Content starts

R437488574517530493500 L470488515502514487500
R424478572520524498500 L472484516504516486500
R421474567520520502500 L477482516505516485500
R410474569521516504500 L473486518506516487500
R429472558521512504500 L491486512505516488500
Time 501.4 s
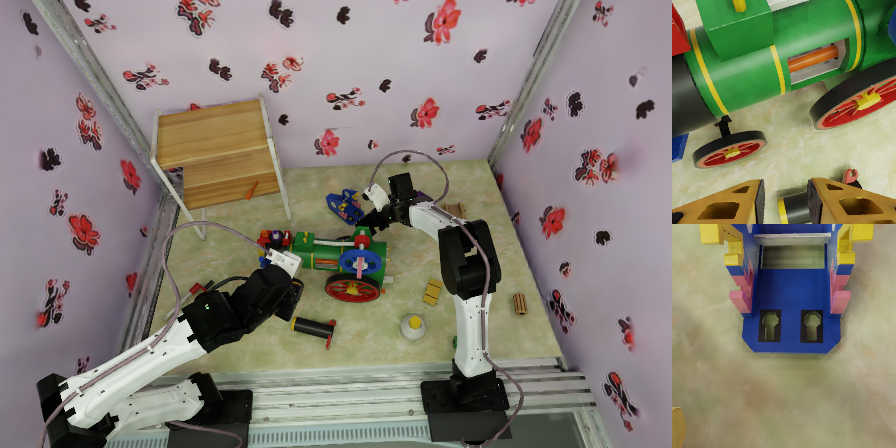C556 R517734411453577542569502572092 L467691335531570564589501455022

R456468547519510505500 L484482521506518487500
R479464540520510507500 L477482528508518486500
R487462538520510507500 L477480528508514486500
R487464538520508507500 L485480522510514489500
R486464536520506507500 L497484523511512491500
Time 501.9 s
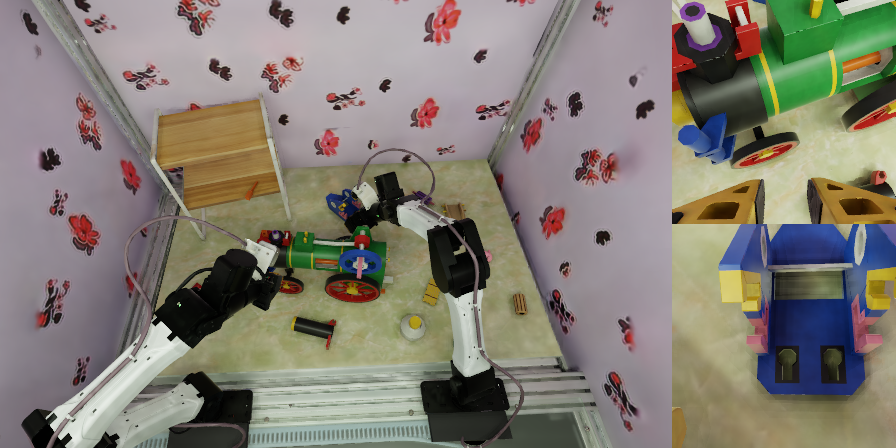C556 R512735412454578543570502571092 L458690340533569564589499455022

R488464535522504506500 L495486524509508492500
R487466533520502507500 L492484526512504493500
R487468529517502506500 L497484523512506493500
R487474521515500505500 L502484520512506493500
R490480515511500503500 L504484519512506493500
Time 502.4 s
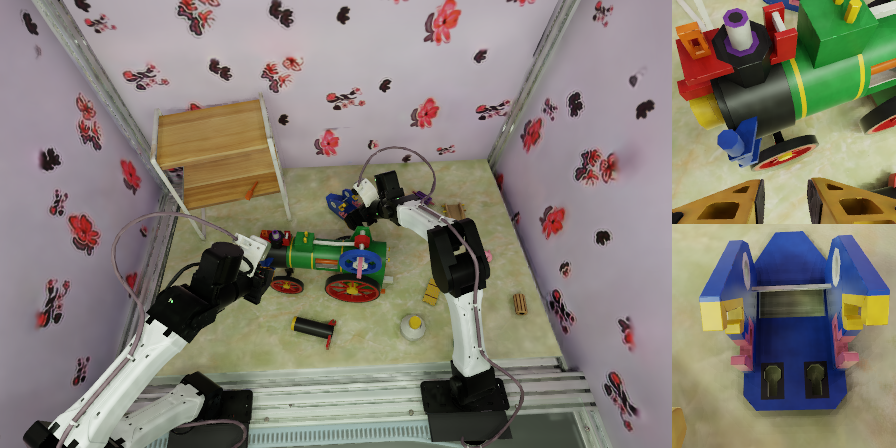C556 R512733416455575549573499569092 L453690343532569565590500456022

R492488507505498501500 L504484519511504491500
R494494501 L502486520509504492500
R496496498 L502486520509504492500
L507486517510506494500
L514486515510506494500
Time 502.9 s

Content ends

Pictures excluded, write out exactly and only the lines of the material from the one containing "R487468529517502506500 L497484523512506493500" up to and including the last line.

R487468529517502506500 L497484523512506493500
R487474521515500505500 L502484520512506493500
R490480515511500503500 L504484519512506493500
Time 502.4 s
C556 R512733416455575549573499569092 L453690343532569565590500456022

R492488507505498501500 L504484519511504491500
R494494501 L502486520509504492500
R496496498 L502486520509504492500
L507486517510506494500
L514486515510506494500
Time 502.9 s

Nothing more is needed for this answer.